Raymond Wang, 17, won first prize at the world's largest high school science fair in Pittsburgh, Pa. on Friday. He created a new air circulation system to isolate and eliminate germs in aircraft cabins, in order to reduce travellers' exposure to disease.
"It's truly amazing," Wang said after winning the award. "After doing many national fairs, I've always wanted to be here. Not only that, but to be recognized as having one of the top projects is truly mind-blowing."
Eleven Canadian students won prizes at the Intel International Science and Engineering Fair, which featured 1,700 young scientists from across the world. Wang won the prestigious Gordon E. Moore Award, named in honour of the Intel co-founder.
Wang, a Grade 11 student at St. George's School, said he was inspired to look into epidemics after the recent Ebola outbreak. Although Ebola is not spread through the air, he came across some frightening statistics about other diseases, including that a plane traveller with H1N1 can potentially spread pathogens to 17 other passengers.
"I started to look into, 'Why isn't anyone doing anything about this?' I came across very limited research in terms of previous work to model air flow alone, just in cabins, much less trying to find any solutions to the problem," he said.
So the teenager set about finding a solution and was able to generate the industry's first high-resolution simulation of air flow inside commercial aircraft cabins, he said. He then applied some modifications to redirect the air to give everyone their own breathing space.

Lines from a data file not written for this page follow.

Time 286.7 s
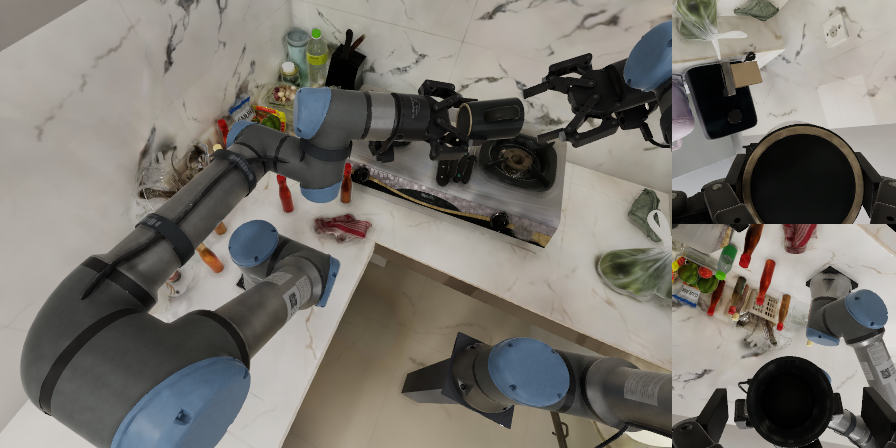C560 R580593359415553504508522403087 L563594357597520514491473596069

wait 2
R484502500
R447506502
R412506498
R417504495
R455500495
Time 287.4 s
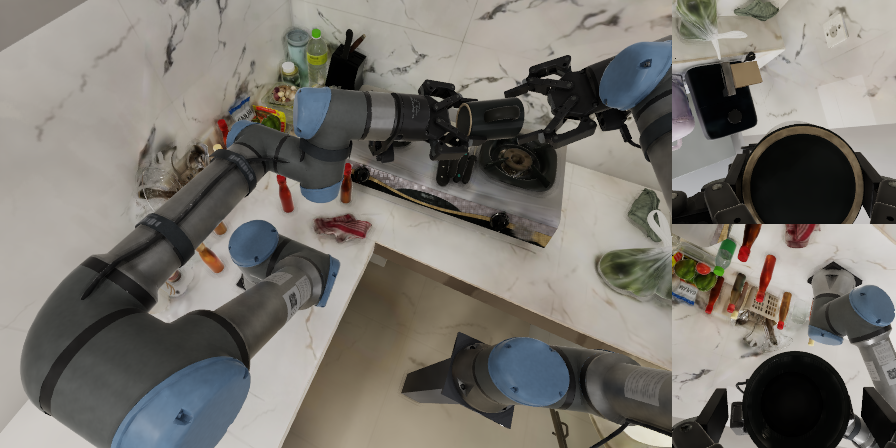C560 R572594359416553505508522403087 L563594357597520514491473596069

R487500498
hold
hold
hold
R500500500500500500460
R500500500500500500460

The results were a decrease in pathogen inhalation by about 55 times per passenger and a 190 per cent improvement in fresh air inhalation, he said.
"In the future, (this will) curb disease spread no matter where people are sitting in the cabin. So we can really effectively reduce the risk of future epidemics," Wang said.
He's already filed for a patent and hopes to use the prize money to further his research. He said his invention, which he calls an "air flow inlet director," could be installed overnight for the cost of the average passenger's airline ticket.
Another Vancouver teen, Nicole Ticea, won the Intel Foundation Young Scientist award and received a prize of US$50,000 for her disposable and electricity-free HIV testing device.
The easy-to-use tool provides results in an hour and should cost less than US$5 to produce. Ticea has already founded her own company, which recently received a US$100,000 grant to continue developing the technology.
The 16-year-old York House student said she created the device to help combat the high rate of undiagnosed HIV in low-income communities.
"Over time, I really realized there was a story to be told with this entire HIV epidemic that not only involved how we create better testing, but: 'How do we make testing more accessible? How do we get individuals to actually submit and want to be tested?'" she said. "It's very interesting and very complex."